VEPRIM predicted favorable outcomes independent of definition and treatment arm. Patients with VEPRIM by any definition, while doing better than patients without VEPRIM, also derived increased clinical benefit when treated with rt-PA compared to placebo. Even with VEPRIM, a substantial percentage of patients had unfavorable outcomes.

摘要

背景

由于在做出治疗决策之前病情迅速改善,有很大一部分患者被排除在重组组织型纤溶酶原激活剂(rt-PA)治疗之外,且恢复不完全。美国国立神经疾病与中风研究所(NINDS)rt-PA 中风试验数据集允许对中风严重程度的极早期随机化后改善情况(VEPRIM)进行系统分析,因为在基线时(NIHSSB)和随机化后 2 小时(NIHSS2H),该研究纳入的所有受试者均有美国国立卫生研究院中风量表(NIHSS)评分。
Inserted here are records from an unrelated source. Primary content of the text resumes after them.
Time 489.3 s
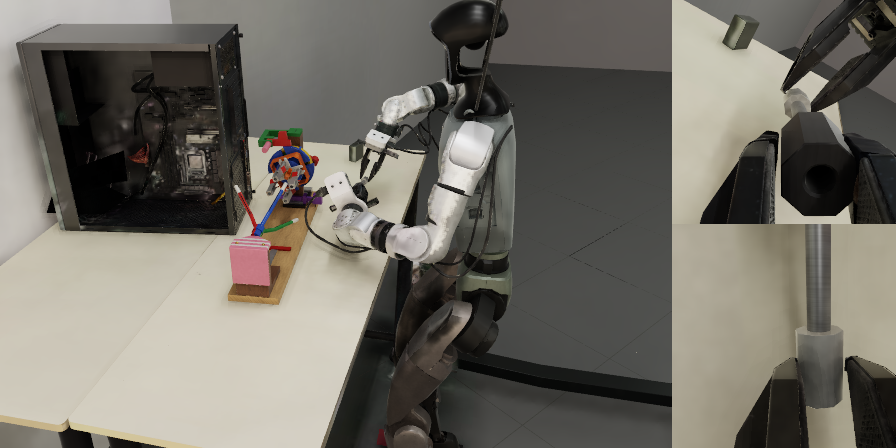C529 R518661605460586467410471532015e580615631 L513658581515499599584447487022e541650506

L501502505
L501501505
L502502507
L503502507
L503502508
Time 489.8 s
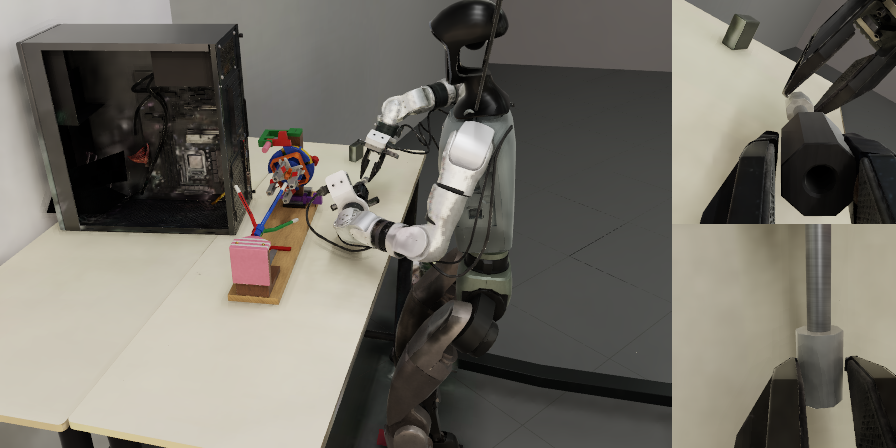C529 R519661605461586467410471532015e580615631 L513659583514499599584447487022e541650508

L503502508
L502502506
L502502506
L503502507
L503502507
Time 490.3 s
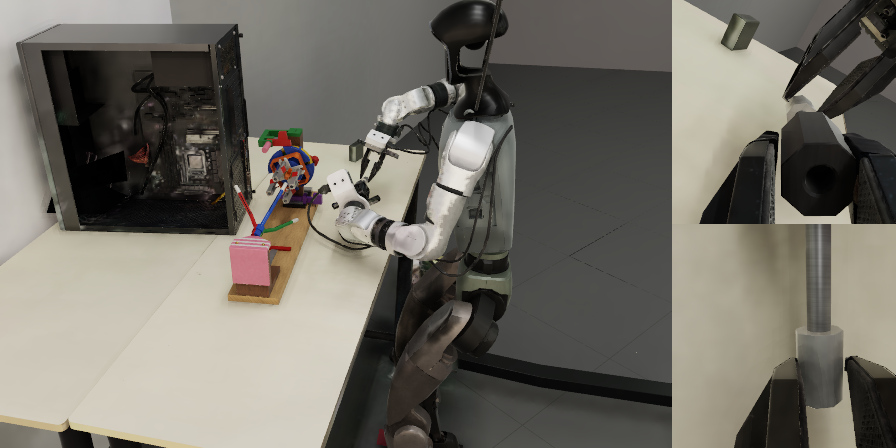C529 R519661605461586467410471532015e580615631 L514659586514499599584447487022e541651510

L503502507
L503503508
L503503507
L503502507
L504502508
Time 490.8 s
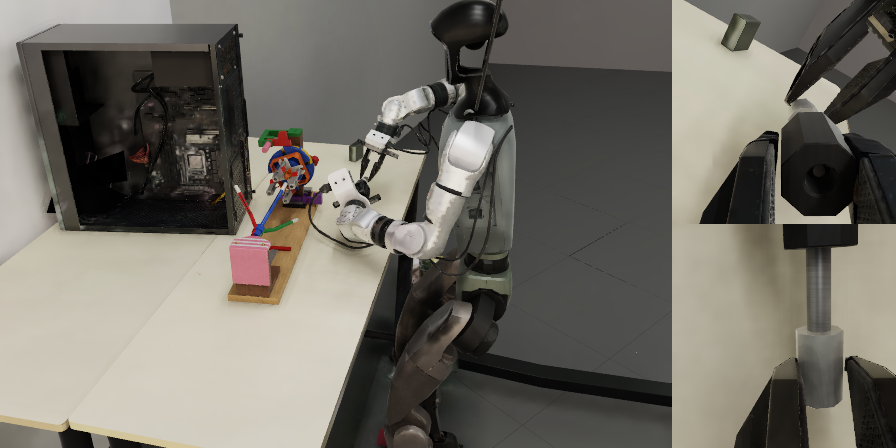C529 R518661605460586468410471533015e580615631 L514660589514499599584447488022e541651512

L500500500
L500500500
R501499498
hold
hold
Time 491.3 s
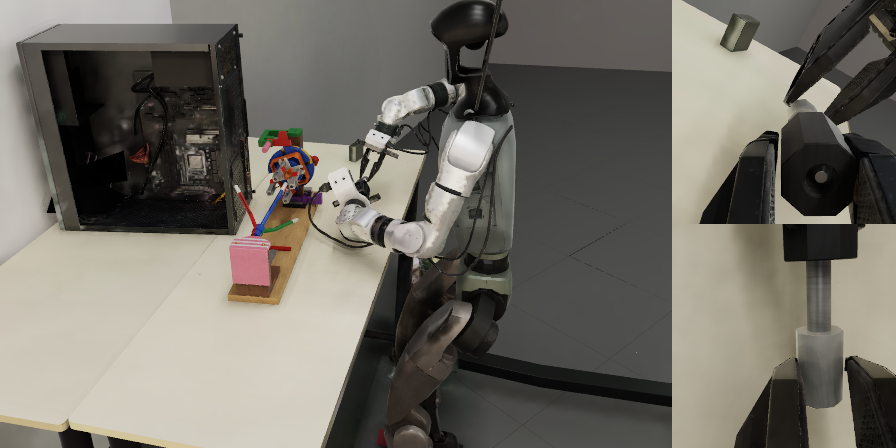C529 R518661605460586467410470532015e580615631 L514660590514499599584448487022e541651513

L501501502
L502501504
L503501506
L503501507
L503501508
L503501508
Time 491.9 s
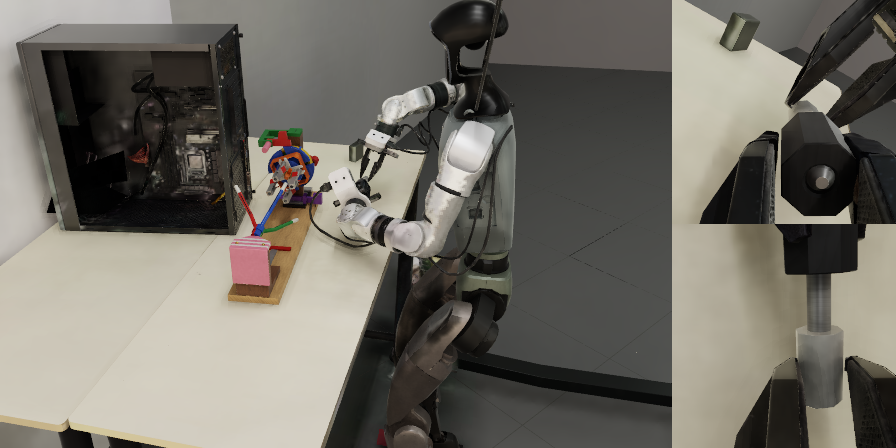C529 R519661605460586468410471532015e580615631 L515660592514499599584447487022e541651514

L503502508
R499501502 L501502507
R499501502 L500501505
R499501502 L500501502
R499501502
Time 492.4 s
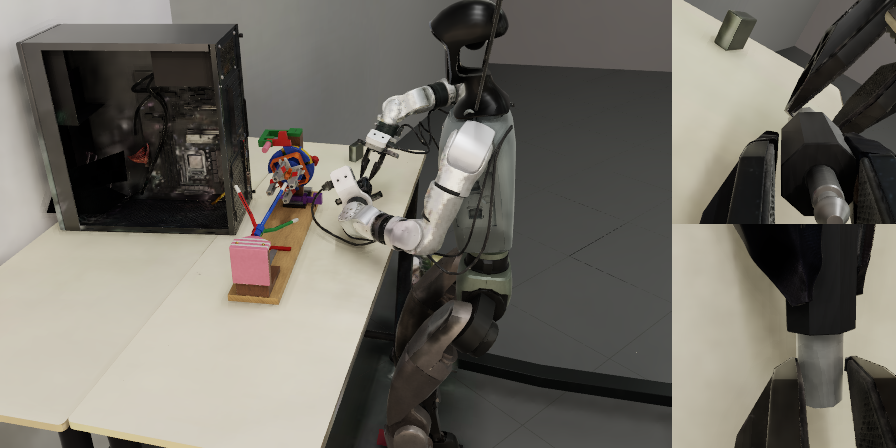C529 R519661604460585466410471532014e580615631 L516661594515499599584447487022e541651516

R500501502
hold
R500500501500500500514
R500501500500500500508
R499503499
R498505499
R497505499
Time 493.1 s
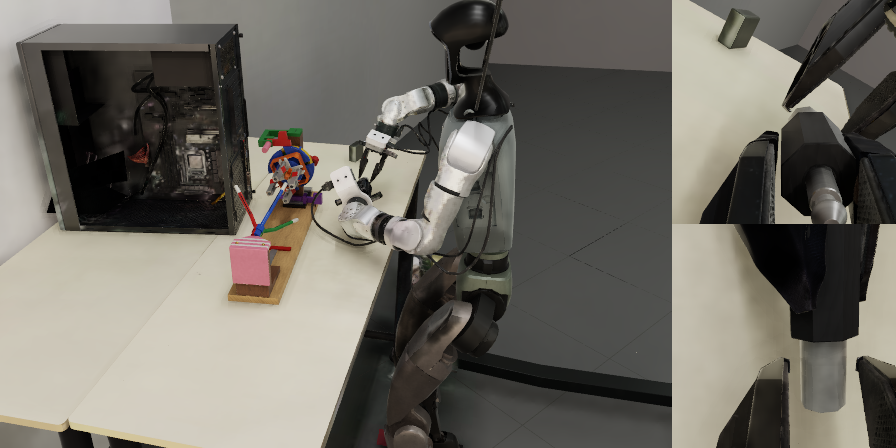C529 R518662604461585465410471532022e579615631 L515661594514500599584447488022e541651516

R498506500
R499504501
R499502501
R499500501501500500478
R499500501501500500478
我们探讨了 VEPRIM 的各种定义,以确定其对临床结局的预测价值。

方法

对 NINDS rt-PA 中风试验进行事后分析。使用 3 种方法将 VEPRIM 定义为 NIHSSB 与 NIHSS2H 评分之间的差值:原始变化、百分比变化和标准化变化。我们评估了 VEPRIM 与 3 个月时良好结局(改良 Rankin 量表[mRS]评分为 0 - 1)、症状性脑出血(sICH)和死亡之间的关联。

结果

在 624 名受试者中,每种 VEPRIM 定义均与良好结局的概率增加独立相关:在 VEPRIM 定义范围内,每变化一个单位,良好结局的相对概率增加 2% - 24%(所有 P < 0.05);死亡可能性降低 2% - 15%(所有 P < 0.05);sICH 可能性降低 2% - 13%(所有 P < 0.05)。在调整了 NIHSSB 和中风前 mRS 评分后,对于所有 3 种 VEPRIM 定义,均观察到 rt-PA 治疗对改善有显著效果。

结论

VEPRIM 可预测良好结局,且与定义和治疗组无关。无论采用何种定义,有 VEPRIM 的患者不仅比没有 VEPRIM 的患者情况更好;与安慰剂相比,接受 rt-PA 治疗时,他们还能获得更大的临床益处。即使有 VEPRIM,仍有相当比例的患者结局不佳。